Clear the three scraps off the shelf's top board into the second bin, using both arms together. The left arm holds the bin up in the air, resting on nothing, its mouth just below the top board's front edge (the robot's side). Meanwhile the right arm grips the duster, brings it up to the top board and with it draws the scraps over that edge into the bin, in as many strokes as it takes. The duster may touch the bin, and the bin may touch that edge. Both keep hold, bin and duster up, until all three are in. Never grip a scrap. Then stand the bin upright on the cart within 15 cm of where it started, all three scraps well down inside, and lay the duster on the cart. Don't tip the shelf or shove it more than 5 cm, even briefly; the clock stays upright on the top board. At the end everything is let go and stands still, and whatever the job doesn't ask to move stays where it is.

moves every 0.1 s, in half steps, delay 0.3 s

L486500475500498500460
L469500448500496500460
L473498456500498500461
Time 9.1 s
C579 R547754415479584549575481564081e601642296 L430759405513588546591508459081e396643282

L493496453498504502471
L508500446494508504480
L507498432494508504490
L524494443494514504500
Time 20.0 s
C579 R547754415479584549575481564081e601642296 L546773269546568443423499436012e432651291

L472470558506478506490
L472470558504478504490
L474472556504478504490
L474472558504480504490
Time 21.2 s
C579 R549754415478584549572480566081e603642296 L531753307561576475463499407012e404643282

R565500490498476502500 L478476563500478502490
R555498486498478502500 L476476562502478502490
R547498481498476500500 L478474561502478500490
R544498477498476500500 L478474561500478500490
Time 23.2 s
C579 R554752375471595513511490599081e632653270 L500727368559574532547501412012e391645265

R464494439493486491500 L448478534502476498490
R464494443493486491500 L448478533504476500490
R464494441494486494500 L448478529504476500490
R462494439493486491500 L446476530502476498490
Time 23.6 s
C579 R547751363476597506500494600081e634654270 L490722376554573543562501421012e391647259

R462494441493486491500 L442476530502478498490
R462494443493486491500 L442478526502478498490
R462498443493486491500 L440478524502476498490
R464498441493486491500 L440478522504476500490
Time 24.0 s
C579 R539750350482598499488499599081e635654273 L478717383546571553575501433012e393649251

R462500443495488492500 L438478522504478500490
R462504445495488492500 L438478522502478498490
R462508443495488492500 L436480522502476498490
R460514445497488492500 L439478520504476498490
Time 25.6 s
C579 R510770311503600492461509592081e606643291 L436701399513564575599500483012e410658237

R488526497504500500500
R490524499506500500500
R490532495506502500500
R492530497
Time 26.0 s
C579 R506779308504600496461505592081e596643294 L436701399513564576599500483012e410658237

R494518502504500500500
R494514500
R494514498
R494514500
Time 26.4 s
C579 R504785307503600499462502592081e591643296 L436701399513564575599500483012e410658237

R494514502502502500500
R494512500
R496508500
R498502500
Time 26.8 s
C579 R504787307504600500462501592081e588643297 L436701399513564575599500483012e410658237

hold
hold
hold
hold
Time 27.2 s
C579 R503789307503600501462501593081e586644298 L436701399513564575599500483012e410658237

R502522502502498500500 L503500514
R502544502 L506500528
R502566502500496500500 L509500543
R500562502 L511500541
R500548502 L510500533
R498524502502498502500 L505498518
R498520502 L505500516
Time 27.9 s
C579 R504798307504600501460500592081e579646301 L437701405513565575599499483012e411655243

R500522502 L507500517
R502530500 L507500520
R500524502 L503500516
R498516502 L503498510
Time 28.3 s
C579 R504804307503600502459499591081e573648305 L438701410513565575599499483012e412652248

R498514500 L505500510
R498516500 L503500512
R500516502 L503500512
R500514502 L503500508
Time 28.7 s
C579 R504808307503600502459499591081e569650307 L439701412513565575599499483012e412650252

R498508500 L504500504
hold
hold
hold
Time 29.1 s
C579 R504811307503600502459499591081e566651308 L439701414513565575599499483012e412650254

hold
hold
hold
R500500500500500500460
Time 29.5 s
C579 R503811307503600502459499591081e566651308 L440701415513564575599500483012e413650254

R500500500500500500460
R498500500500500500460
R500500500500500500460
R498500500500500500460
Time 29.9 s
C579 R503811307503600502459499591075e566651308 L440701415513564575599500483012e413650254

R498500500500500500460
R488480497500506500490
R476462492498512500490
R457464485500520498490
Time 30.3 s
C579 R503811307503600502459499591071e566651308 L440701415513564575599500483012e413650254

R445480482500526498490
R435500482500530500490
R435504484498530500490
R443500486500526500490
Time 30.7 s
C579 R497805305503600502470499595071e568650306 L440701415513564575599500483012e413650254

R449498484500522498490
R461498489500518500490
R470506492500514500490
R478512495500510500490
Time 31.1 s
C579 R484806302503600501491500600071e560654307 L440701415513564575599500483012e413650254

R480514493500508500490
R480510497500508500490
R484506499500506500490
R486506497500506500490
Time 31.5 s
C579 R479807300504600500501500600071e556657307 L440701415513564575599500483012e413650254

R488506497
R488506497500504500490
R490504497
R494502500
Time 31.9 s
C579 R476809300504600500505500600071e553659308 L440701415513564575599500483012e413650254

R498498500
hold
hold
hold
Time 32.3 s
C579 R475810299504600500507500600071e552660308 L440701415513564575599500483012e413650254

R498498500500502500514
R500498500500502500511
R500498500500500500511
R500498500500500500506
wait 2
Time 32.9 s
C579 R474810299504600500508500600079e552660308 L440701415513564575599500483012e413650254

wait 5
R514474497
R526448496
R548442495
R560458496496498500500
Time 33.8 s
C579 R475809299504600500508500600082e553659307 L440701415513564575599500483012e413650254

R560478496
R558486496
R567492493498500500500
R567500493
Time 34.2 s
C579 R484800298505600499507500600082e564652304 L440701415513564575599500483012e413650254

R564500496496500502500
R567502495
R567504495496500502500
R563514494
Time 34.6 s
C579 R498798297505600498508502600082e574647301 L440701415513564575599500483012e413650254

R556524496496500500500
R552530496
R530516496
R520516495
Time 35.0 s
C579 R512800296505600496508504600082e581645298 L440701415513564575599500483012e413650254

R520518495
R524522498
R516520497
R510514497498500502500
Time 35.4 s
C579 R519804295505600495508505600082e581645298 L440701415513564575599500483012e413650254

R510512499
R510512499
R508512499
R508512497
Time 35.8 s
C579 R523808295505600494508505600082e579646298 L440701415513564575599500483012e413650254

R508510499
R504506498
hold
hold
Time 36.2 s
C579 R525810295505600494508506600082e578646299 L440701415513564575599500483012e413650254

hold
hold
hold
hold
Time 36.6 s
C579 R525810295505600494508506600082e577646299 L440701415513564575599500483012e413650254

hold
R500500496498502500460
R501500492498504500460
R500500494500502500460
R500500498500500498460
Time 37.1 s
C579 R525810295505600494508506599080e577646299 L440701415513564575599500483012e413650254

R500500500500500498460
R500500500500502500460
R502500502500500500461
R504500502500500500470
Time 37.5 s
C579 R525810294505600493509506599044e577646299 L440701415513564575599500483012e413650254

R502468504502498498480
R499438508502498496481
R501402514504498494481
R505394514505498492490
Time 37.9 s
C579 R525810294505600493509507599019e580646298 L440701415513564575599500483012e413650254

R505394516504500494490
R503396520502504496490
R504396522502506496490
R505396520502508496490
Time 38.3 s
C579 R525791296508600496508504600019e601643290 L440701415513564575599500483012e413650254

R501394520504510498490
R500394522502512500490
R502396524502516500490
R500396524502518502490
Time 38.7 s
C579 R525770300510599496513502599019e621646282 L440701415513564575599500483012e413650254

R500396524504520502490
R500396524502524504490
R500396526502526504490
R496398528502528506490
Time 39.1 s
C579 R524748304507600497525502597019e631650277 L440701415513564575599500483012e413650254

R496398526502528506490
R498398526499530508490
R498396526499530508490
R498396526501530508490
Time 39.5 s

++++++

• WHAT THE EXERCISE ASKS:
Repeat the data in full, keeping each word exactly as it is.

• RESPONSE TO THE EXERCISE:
Clear the three scraps off the shelf's top board into the second bin, using both arms together. The left arm holds the bin up in the air, resting on nothing, its mouth just below the top board's front edge (the robot's side). Meanwhile the right arm grips the duster, brings it up to the top board and with it draws the scraps over that edge into the bin, in as many strokes as it takes. The duster may touch the bin, and the bin may touch that edge. Both keep hold, bin and duster up, until all three are in. Never grip a scrap. Then stand the bin upright on the cart within 15 cm of where it started, all three scraps well down inside, and lay the duster on the cart. Don't tip the shelf or shove it more than 5 cm, even briefly; the clock stays upright on the top board. At the end everything is let go and stands still, and whatever the job doesn't ask to move stays where it is.

moves every 0.1 s, in half steps, delay 0.3 s

L486500475500498500460
L469500448500496500460
L473498456500498500461
Time 9.1 s
C579 R547754415479584549575481564081e601642296 L430759405513588546591508459081e396643282

L493496453498504502471
L508500446494508504480
L507498432494508504490
L524494443494514504500
Time 20.0 s
C579 R547754415479584549575481564081e601642296 L546773269546568443423499436012e432651291

L472470558506478506490
L472470558504478504490
L474472556504478504490
L474472558504480504490
Time 21.2 s
C579 R549754415478584549572480566081e603642296 L531753307561576475463499407012e404643282

R565500490498476502500 L478476563500478502490
R555498486498478502500 L476476562502478502490
R547498481498476500500 L478474561502478500490
R544498477498476500500 L478474561500478500490
Time 23.2 s
C579 R554752375471595513511490599081e632653270 L500727368559574532547501412012e391645265

R464494439493486491500 L448478534502476498490
R464494443493486491500 L448478533504476500490
R464494441494486494500 L448478529504476500490
R462494439493486491500 L446476530502476498490
Time 23.6 s
C579 R547751363476597506500494600081e634654270 L490722376554573543562501421012e391647259

R462494441493486491500 L442476530502478498490
R462494443493486491500 L442478526502478498490
R462498443493486491500 L440478524502476498490
R464498441493486491500 L440478522504476500490
Time 24.0 s
C579 R539750350482598499488499599081e635654273 L478717383546571553575501433012e393649251

R462500443495488492500 L438478522504478500490
R462504445495488492500 L438478522502478498490
R462508443495488492500 L436480522502476498490
R460514445497488492500 L439478520504476498490
Time 25.6 s
C579 R510770311503600492461509592081e606643291 L436701399513564575599500483012e410658237

R488526497504500500500
R490524499506500500500
R490532495506502500500
R492530497
Time 26.0 s
C579 R506779308504600496461505592081e596643294 L436701399513564576599500483012e410658237

R494518502504500500500
R494514500
R494514498
R494514500
Time 26.4 s
C579 R504785307503600499462502592081e591643296 L436701399513564575599500483012e410658237

R494514502502502500500
R494512500
R496508500
R498502500
Time 26.8 s
C579 R504787307504600500462501592081e588643297 L436701399513564575599500483012e410658237

hold
hold
hold
hold
Time 27.2 s
C579 R503789307503600501462501593081e586644298 L436701399513564575599500483012e410658237

R502522502502498500500 L503500514
R502544502 L506500528
R502566502500496500500 L509500543
R500562502 L511500541
R500548502 L510500533
R498524502502498502500 L505498518
R498520502 L505500516
Time 27.9 s
C579 R504798307504600501460500592081e579646301 L437701405513565575599499483012e411655243

R500522502 L507500517
R502530500 L507500520
R500524502 L503500516
R498516502 L503498510
Time 28.3 s
C579 R504804307503600502459499591081e573648305 L438701410513565575599499483012e412652248

R498514500 L505500510
R498516500 L503500512
R500516502 L503500512
R500514502 L503500508
Time 28.7 s
C579 R504808307503600502459499591081e569650307 L439701412513565575599499483012e412650252

R498508500 L504500504
hold
hold
hold
Time 29.1 s
C579 R504811307503600502459499591081e566651308 L439701414513565575599499483012e412650254

hold
hold
hold
R500500500500500500460
Time 29.5 s
C579 R503811307503600502459499591081e566651308 L440701415513564575599500483012e413650254

R500500500500500500460
R498500500500500500460
R500500500500500500460
R498500500500500500460
Time 29.9 s
C579 R503811307503600502459499591075e566651308 L440701415513564575599500483012e413650254

R498500500500500500460
R488480497500506500490
R476462492498512500490
R457464485500520498490
Time 30.3 s
C579 R503811307503600502459499591071e566651308 L440701415513564575599500483012e413650254

R445480482500526498490
R435500482500530500490
R435504484498530500490
R443500486500526500490
Time 30.7 s
C579 R497805305503600502470499595071e568650306 L440701415513564575599500483012e413650254

R449498484500522498490
R461498489500518500490
R470506492500514500490
R478512495500510500490
Time 31.1 s
C579 R484806302503600501491500600071e560654307 L440701415513564575599500483012e413650254

R480514493500508500490
R480510497500508500490
R484506499500506500490
R486506497500506500490
Time 31.5 s
C579 R479807300504600500501500600071e556657307 L440701415513564575599500483012e413650254

R488506497
R488506497500504500490
R490504497
R494502500
Time 31.9 s
C579 R476809300504600500505500600071e553659308 L440701415513564575599500483012e413650254

R498498500
hold
hold
hold
Time 32.3 s
C579 R475810299504600500507500600071e552660308 L440701415513564575599500483012e413650254

R498498500500502500514
R500498500500502500511
R500498500500500500511
R500498500500500500506
wait 2
Time 32.9 s
C579 R474810299504600500508500600079e552660308 L440701415513564575599500483012e413650254

wait 5
R514474497
R526448496
R548442495
R560458496496498500500
Time 33.8 s
C579 R475809299504600500508500600082e553659307 L440701415513564575599500483012e413650254

R560478496
R558486496
R567492493498500500500
R567500493
Time 34.2 s
C579 R484800298505600499507500600082e564652304 L440701415513564575599500483012e413650254

R564500496496500502500
R567502495
R567504495496500502500
R563514494
Time 34.6 s
C579 R498798297505600498508502600082e574647301 L440701415513564575599500483012e413650254

R556524496496500500500
R552530496
R530516496
R520516495
Time 35.0 s
C579 R512800296505600496508504600082e581645298 L440701415513564575599500483012e413650254

R520518495
R524522498
R516520497
R510514497498500502500
Time 35.4 s
C579 R519804295505600495508505600082e581645298 L440701415513564575599500483012e413650254

R510512499
R510512499
R508512499
R508512497
Time 35.8 s
C579 R523808295505600494508505600082e579646298 L440701415513564575599500483012e413650254

R508510499
R504506498
hold
hold
Time 36.2 s
C579 R525810295505600494508506600082e578646299 L440701415513564575599500483012e413650254

hold
hold
hold
hold
Time 36.6 s
C579 R525810295505600494508506600082e577646299 L440701415513564575599500483012e413650254

hold
R500500496498502500460
R501500492498504500460
R500500494500502500460
R500500498500500498460
Time 37.1 s
C579 R525810295505600494508506599080e577646299 L440701415513564575599500483012e413650254

R500500500500500498460
R500500500500502500460
R502500502500500500461
R504500502500500500470
Time 37.5 s
C579 R525810294505600493509506599044e577646299 L440701415513564575599500483012e413650254

R502468504502498498480
R499438508502498496481
R501402514504498494481
R505394514505498492490
Time 37.9 s
C579 R525810294505600493509507599019e580646298 L440701415513564575599500483012e413650254

R505394516504500494490
R503396520502504496490
R504396522502506496490
R505396520502508496490
Time 38.3 s
C579 R525791296508600496508504600019e601643290 L440701415513564575599500483012e413650254

R501394520504510498490
R500394522502512500490
R502396524502516500490
R500396524502518502490
Time 38.7 s
C579 R525770300510599496513502599019e621646282 L440701415513564575599500483012e413650254

R500396524504520502490
R500396524502524504490
R500396526502526504490
R496398528502528506490
Time 39.1 s
C579 R524748304507600497525502597019e631650277 L440701415513564575599500483012e413650254

R496398526502528506490
R498398526499530508490
R498396526499530508490
R498396526501530508490
Time 39.5 s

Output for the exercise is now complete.